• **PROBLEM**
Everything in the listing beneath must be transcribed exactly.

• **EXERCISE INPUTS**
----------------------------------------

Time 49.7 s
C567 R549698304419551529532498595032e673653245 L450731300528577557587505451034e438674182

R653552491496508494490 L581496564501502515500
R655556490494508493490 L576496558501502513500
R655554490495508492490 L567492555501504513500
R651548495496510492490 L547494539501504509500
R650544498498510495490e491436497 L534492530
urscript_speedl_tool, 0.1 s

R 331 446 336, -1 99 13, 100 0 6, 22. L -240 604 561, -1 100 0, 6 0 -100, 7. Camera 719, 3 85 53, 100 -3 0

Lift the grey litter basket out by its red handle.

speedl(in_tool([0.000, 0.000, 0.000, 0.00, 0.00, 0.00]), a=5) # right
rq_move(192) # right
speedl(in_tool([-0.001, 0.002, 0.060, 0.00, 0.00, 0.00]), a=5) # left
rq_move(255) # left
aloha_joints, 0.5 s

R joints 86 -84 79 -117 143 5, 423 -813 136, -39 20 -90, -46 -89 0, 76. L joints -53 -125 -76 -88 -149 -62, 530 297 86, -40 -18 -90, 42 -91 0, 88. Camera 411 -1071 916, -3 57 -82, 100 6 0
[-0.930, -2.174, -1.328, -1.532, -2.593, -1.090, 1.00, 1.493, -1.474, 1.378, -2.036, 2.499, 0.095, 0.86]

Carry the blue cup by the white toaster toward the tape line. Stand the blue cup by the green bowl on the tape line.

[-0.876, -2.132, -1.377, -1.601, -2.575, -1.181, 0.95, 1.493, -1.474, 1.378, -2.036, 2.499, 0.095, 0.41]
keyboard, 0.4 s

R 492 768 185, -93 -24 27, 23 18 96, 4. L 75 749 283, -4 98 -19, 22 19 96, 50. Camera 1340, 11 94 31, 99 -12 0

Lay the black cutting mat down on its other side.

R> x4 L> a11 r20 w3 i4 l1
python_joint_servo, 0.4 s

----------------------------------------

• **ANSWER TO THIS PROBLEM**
Time 49.7 s
C567 R549698304419551529532498595032e673653245 L450731300528577557587505451034e438674182

R653552491496508494490 L581496564501502515500
R655556490494508493490 L576496558501502513500
R655554490495508492490 L567492555501504513500
R651548495496510492490 L547494539501504509500
R650544498498510495490e491436497 L534492530
urscript_speedl_tool, 0.1 s

R 331 446 336, -1 99 13, 100 0 6, 22. L -240 604 561, -1 100 0, 6 0 -100, 7. Camera 719, 3 85 53, 100 -3 0

Lift the grey litter basket out by its red handle.

speedl(in_tool([0.000, 0.000, 0.000, 0.00, 0.00, 0.00]), a=5) # right
rq_move(192) # right
speedl(in_tool([-0.001, 0.002, 0.060, 0.00, 0.00, 0.00]), a=5) # left
rq_move(255) # left
aloha_joints, 0.5 s

R joints 86 -84 79 -117 143 5, 423 -813 136, -39 20 -90, -46 -89 0, 76. L joints -53 -125 -76 -88 -149 -62, 530 297 86, -40 -18 -90, 42 -91 0, 88. Camera 411 -1071 916, -3 57 -82, 100 6 0
[-0.930, -2.174, -1.328, -1.532, -2.593, -1.090, 1.00, 1.493, -1.474, 1.378, -2.036, 2.499, 0.095, 0.86]

Carry the blue cup by the white toaster toward the tape line. Stand the blue cup by the green bowl on the tape line.

[-0.876, -2.132, -1.377, -1.601, -2.575, -1.181, 0.95, 1.493, -1.474, 1.378, -2.036, 2.499, 0.095, 0.41]
keyboard, 0.4 s

R 492 768 185, -93 -24 27, 23 18 96, 4. L 75 749 283, -4 98 -19, 22 19 96, 50. Camera 1340, 11 94 31, 99 -12 0

Lay the black cutting mat down on its other side.

R> x4 L> a11 r20 w3 i4 l1
python_joint_servo, 0.4 s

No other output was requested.